Вернувшись в гостиницу, он позвонил в Алма-Ату, на квартиру младшей дочери.
— Меиз, без тебя мне сейчас, видно, не обойтись. Отпросись с работы и побыстрее приезжай в Москву.
— Что случилось, папа?
— Ничего серьезного, балам29... Что я слышу — ты хнычешь? Я считал тебя взрослым, самостоятельным человеком!.. Мама не должна знать, что я тебя вызываю. Скажи, что едешь в командировку...

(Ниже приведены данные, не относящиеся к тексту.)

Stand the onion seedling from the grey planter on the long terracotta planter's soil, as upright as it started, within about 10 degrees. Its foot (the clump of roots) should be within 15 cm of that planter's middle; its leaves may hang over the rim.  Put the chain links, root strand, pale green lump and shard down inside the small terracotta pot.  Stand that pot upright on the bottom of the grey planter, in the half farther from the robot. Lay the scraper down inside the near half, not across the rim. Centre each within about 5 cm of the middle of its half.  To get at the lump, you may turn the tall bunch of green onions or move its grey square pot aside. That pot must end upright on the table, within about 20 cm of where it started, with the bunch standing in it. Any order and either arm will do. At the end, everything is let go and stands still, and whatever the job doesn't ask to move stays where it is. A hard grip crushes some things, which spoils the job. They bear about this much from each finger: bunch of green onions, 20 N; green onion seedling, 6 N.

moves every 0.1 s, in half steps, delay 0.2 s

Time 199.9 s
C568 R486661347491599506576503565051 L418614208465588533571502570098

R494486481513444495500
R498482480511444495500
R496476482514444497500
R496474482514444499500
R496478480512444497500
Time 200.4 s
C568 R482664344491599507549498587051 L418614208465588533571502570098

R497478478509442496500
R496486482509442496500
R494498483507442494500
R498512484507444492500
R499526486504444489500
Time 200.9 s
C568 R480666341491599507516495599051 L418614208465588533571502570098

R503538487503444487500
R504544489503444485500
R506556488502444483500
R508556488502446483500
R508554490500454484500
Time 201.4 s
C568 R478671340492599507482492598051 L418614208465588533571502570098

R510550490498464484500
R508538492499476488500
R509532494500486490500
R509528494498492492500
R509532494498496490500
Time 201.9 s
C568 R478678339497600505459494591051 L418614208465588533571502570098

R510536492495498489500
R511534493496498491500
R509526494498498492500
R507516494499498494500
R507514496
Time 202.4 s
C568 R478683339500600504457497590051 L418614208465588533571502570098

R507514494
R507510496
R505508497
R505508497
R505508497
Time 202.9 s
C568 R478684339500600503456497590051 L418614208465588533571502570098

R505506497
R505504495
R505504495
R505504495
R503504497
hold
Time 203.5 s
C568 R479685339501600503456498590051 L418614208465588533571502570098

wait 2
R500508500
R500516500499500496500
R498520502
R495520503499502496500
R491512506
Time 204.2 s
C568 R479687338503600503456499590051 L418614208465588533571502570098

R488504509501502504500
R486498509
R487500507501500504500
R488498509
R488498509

В столице Каныш Имантаевич постоянно останавливался в гостинице «Москва». В первое время он занимал трехкомнатный люкс на третьем этаже. Меиз в те годы еще училась в школе, иногда во время каникул отец брал ее с собой. Однажды, когда она уже была студенткой геологоразведочного факультета, они с отцом в очередной раз приехали в Москву. Обжитый ими люкс оказался занят. Знакомый администратор гостиницы предложил им день-два пожить на десятом этаже в однокомнатном номере. Им понравилось здесь — просторно, светло, уютно, а самое главное, тихо, сюда не доносился уличный шум, как на нижних этажах. А вид какой! Вся Москва словно на ладони: Манежная площадь, Кремль, университет, Мавзолей... Им так пришелся по душе этот номер, что и в следующие приезды Каныш Имантаевич стал останавливаться только в нем, даже звонил заранее, чтобы заполучить его. Вот и в этот приезд академик поселился в привычном 1052-м.
При входе в гостиницу Меиз встретила знакомых алма-атинских докторов — хирурга и онколога; это еще больше встревожило ее. Может, и они вызваны отцом? Значит, дело слишком серьезное...
— Папа, что это значит? — с дрожью в голосе проговорила она, едва войдя в номер.
С Меиз отец всегда бывал откровенен. Делился иной раз такими мыслями, в которые не посвящал даже жену. Они оберегали легкоранимую Таисию Алексеевну от волнений. Вот и теперь он вызвал из всего многочисленного семейства одну Меиз.
— Я сам ничего толком не знаю, балам, — начал академик, глядя прямо в глаза дочери. — Завтра поедем на прием к знаменитому хирургу Александру Александровичу Вишневскому. Он собирает из-за меня консилиум, будут все здешние светила медицины. А я пригласил туда алмаатинцев, которые давно уже лечат меня... И ты должна быть там.
Меиз отвернулась, чтобы отец не увидел выступившие слезы.
Мнения врачей на консилиуме разделились. Одни ратовали за немедленное хирургическое вмешательство, другие, сославшись на слишком высокое артериальное давление больного, возражали против операции и предлагали лечение радиоактивными лучами. Только в одном они были едины: прогрессирующая опухоль.